Learn Family, inheritance & protection Do I need an Islamic will?

Family, inheritance & protection

Do I need an Islamic will?

By Mehdi, Senior Sukuk Fund Manager · Updated May 2026

There is a narration that a Muslim with anything to bequeath should not let even two nights pass without a written will — so this is not a fringe formality, it is a standing instruction.

The short answer: Yes — and it is more urgent than most Muslims realise. Without a valid will, the default inheritance law of the country you live in usually takes over, which can divide your estate in ways that directly contradict the shares Allah ordained. The will is the legal instrument that makes the Islamic distribution actually happen.

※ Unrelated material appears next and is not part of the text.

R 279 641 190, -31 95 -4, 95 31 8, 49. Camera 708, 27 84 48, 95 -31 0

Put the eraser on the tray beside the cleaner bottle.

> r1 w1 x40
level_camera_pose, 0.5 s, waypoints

Here is the practical danger. If you die without a will in a non-Muslim country (and even in some Muslim-majority ones), the state applies its own intestacy rules — which may give shares to the wrong people, in the wrong proportions, and ignore the Qur'anic distribution entirely. A properly drafted Islamic will fixes this: it directs your estate according to the Islamic shares in a form your country's courts will actually enforce, names guardians for your children, and can include your permissible bequest (up to a third) for causes you care about.

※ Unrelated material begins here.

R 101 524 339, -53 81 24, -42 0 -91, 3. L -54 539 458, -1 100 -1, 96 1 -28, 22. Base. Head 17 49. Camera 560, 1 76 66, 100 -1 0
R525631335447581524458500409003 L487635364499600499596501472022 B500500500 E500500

Where we stand: every adult Muslim with assets or dependents should have a valid Islamic will, drawn up so it is legally binding where you live. It is not morbid to prepare it — it is responsible, and the deen explicitly urges it.

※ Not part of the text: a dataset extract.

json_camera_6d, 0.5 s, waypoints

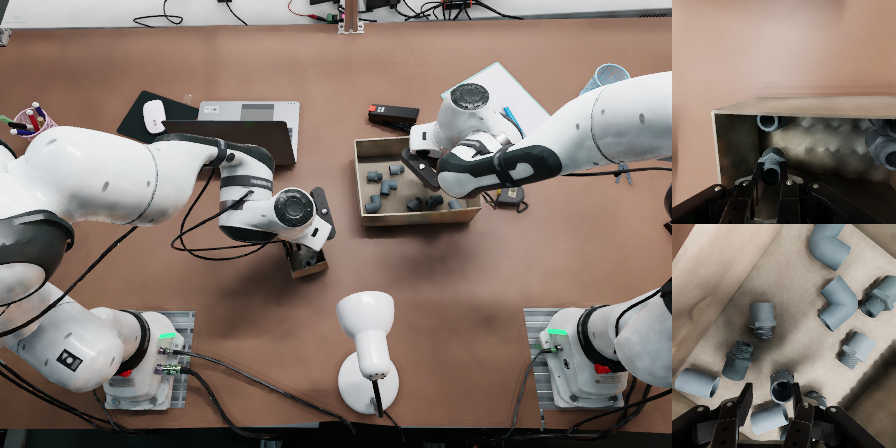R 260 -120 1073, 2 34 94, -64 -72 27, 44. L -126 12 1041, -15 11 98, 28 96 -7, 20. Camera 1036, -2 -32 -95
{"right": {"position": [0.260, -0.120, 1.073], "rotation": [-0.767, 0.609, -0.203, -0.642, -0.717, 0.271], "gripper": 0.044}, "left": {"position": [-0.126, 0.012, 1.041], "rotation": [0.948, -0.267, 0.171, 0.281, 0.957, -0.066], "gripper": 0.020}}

None of us knows when we will be called. To leave behind a clear, Islamically-sound will is to depart having protected both your obedience and your family — a quiet sadaqah that keeps giving after you are gone.

This is education, not personalized financial advice or a religious ruling. Screening status can change, and your situation is your own. Confirm a specific holding against its current Shariah screening, and any ruling with a qualified scholar you trust. The decision, as always, is yours, before Allah.